Os carros oficiais em desvio de função chegam à metade da frota, considerando também aqueles destinados a outros órgãos públicos que nada tem a ver com o trabalho policial. Assim, resta metade para o verdadeiro fim a que se destina. Isso explica porque a resolução de crimes anda mal: porque a investigação anda em viaturas sucateadas. A cada renovação da frota da polícia, os carros novos são distribuídos entre os delegados alinhados com o comando geral. As viaturas por eles dispensadas vão para os servidores de segundo escalão e as desses chegam enfim aos investigadores, já com cinco ou seis anos de uso.

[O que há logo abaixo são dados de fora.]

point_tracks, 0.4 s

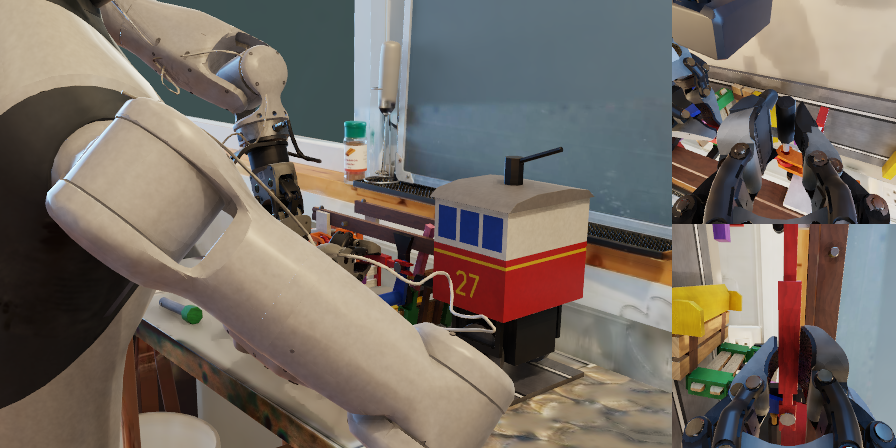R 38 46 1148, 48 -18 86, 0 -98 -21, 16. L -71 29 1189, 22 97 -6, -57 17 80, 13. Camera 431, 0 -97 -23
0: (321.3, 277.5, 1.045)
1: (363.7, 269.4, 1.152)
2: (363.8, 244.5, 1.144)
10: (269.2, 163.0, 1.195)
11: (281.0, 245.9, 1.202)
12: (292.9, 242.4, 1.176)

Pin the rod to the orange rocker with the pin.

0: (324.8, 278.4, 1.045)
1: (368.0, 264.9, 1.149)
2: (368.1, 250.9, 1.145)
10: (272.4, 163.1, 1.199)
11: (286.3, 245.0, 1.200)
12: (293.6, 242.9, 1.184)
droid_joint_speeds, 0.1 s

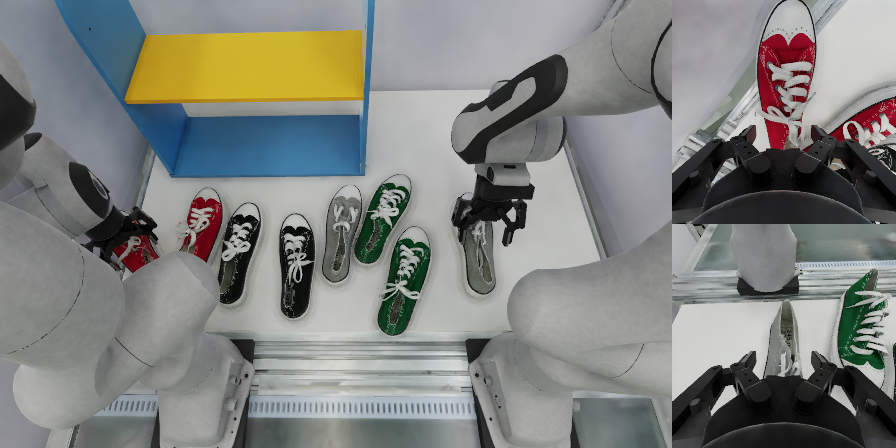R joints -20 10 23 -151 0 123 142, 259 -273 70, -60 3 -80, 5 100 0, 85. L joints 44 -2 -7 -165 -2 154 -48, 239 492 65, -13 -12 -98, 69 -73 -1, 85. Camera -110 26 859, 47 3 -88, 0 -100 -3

Salvo raras exceções, os 384 delegados do estado têm uma viatura para uso particular. Escrivães e investigadores também desfrutam dessa regalia, sempre com combustível e manutenção por conta do Estado. Em Curitiba, viaturas que deveriam estar no trabalho de investigação passam o dia inteiro estacionadas em locais proibido nas ruas próximas ao Departamento da Polícia Civil. Elas fazem falta em dois setores cruciais para o cidadão: o Instituto de Identificação e a Delegacia de Homicídios de Curitiba.

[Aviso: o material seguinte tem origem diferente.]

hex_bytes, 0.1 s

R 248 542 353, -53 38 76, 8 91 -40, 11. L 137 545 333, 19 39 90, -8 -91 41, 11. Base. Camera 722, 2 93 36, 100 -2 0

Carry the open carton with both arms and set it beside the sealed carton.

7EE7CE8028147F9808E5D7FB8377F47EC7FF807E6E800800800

O Instituto de Identificação é um caso particular. Setor mais rentável da Polícia Civil, arrecadou no ano passado R$ 6 milhões com emissão de carteiras de identidade, certidões e atestados. Contudo, seus 22 postos no interior não dispõem de viatura para os papiloscopistas, função que não se restringe à confecção de identidade. Todo local de crime contra a vida ou ao patrimônio pode conter impressões digitais. Para coletar o material que poderá identificar o autor do crime, os papiloscopistas têm de pegar carona. As 16 viaturas do órgão estão lotadas em Curitiba. Uma delas, a Ecosport BCQ-2769, fica à disposição do diretor, para uso pessoal.
A falta de viaturas afeta ainda a Delegacia de Homicídios, responsável por investigar os crimes contra a vida ocorridos em Curitiba, São seis delegados e cinco equipes de investigadores para 60 novos inquéritos por mês. Como se dividem por turnos e não por região, muitas vezes são obrigados a investigar casos em cantos opostos da cidade, desperdiçando tempo e informações que podem ser fundamentais na elucidação dos crimes. Mas não é só isso. A Homicídios dispõe de 21 viaturas, mas as melhores estão com a chefia e passam o dia paradas à disposição dos delegados e outros funcionários. Sobram as mais velhas para as investigações.